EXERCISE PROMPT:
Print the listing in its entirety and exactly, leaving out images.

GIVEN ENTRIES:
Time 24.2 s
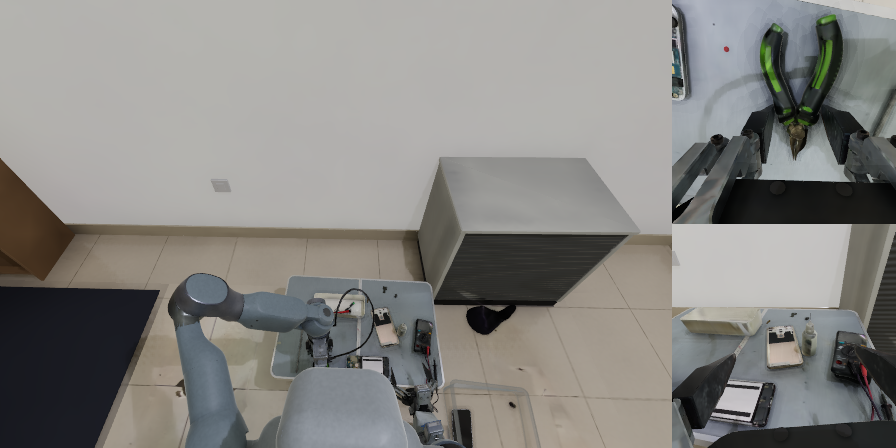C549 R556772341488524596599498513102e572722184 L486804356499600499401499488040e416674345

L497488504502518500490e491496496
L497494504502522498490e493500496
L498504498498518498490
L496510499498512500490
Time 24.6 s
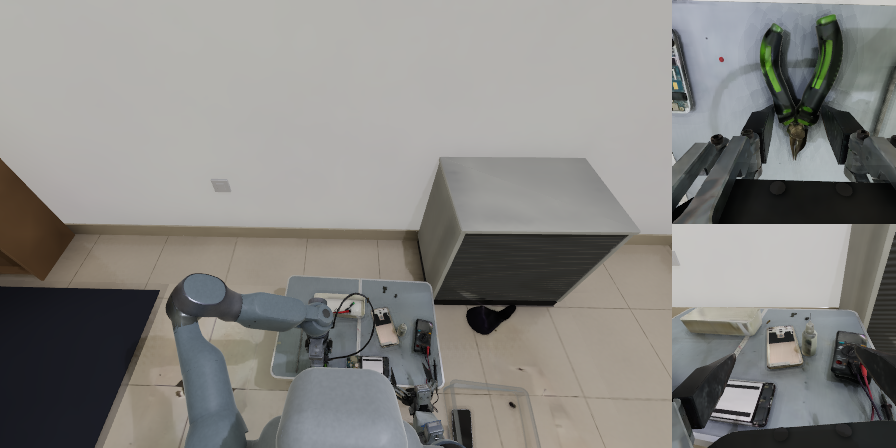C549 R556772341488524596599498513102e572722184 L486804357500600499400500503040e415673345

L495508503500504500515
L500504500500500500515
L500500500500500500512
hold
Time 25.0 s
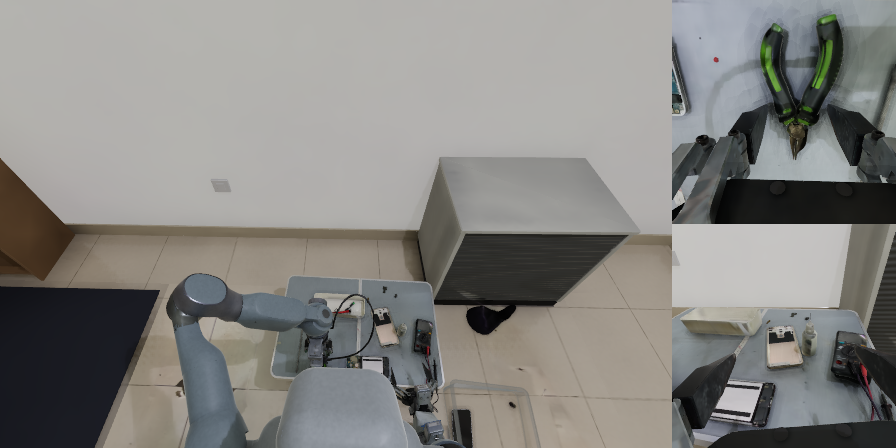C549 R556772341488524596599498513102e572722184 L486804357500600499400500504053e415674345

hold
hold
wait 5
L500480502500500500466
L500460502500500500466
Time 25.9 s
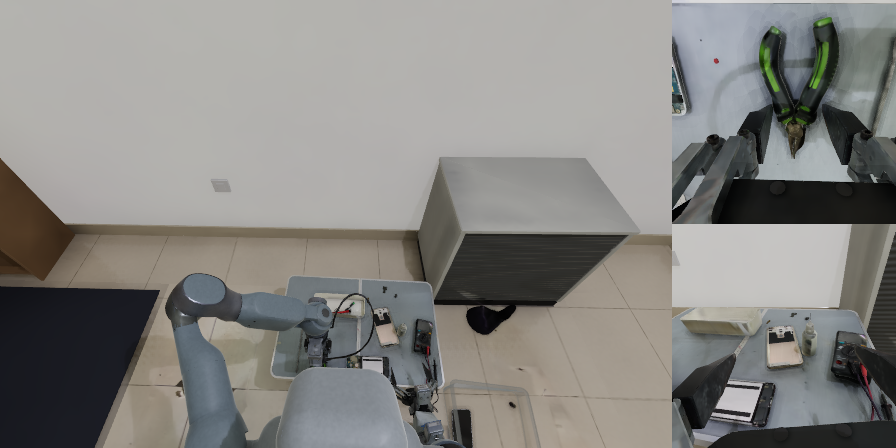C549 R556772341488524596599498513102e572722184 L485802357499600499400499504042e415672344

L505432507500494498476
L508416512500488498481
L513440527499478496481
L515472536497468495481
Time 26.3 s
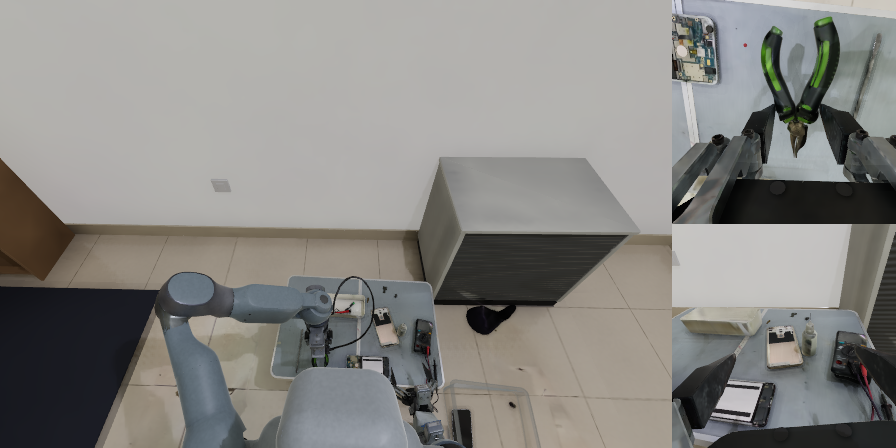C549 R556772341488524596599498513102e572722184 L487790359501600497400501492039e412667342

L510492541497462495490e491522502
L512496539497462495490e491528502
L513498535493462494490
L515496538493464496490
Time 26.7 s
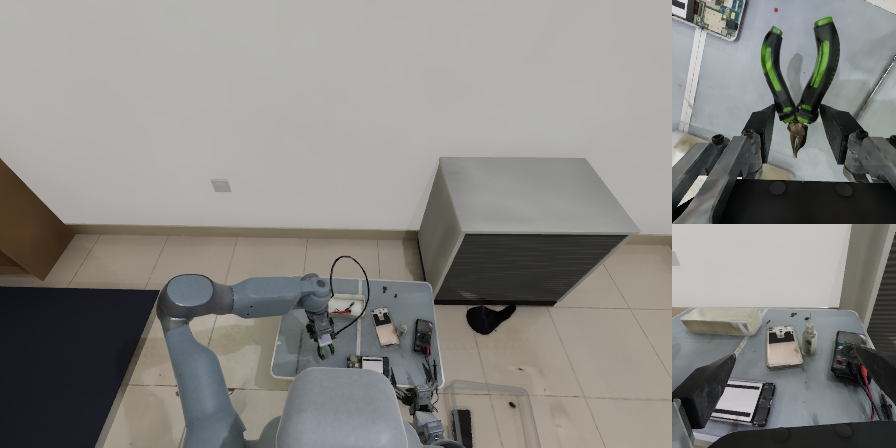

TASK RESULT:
Time 24.2 s
C549 R556772341488524596599498513102e572722184 L486804356499600499401499488040e416674345

L497488504502518500490e491496496
L497494504502522498490e493500496
L498504498498518498490
L496510499498512500490
Time 24.6 s
C549 R556772341488524596599498513102e572722184 L486804357500600499400500503040e415673345

L495508503500504500515
L500504500500500500515
L500500500500500500512
hold
Time 25.0 s
C549 R556772341488524596599498513102e572722184 L486804357500600499400500504053e415674345

hold
hold
wait 5
L500480502500500500466
L500460502500500500466
Time 25.9 s
C549 R556772341488524596599498513102e572722184 L485802357499600499400499504042e415672344

L505432507500494498476
L508416512500488498481
L513440527499478496481
L515472536497468495481
Time 26.3 s
C549 R556772341488524596599498513102e572722184 L487790359501600497400501492039e412667342

L510492541497462495490e491522502
L512496539497462495490e491528502
L513498535493462494490
L515496538493464496490
Time 26.7 s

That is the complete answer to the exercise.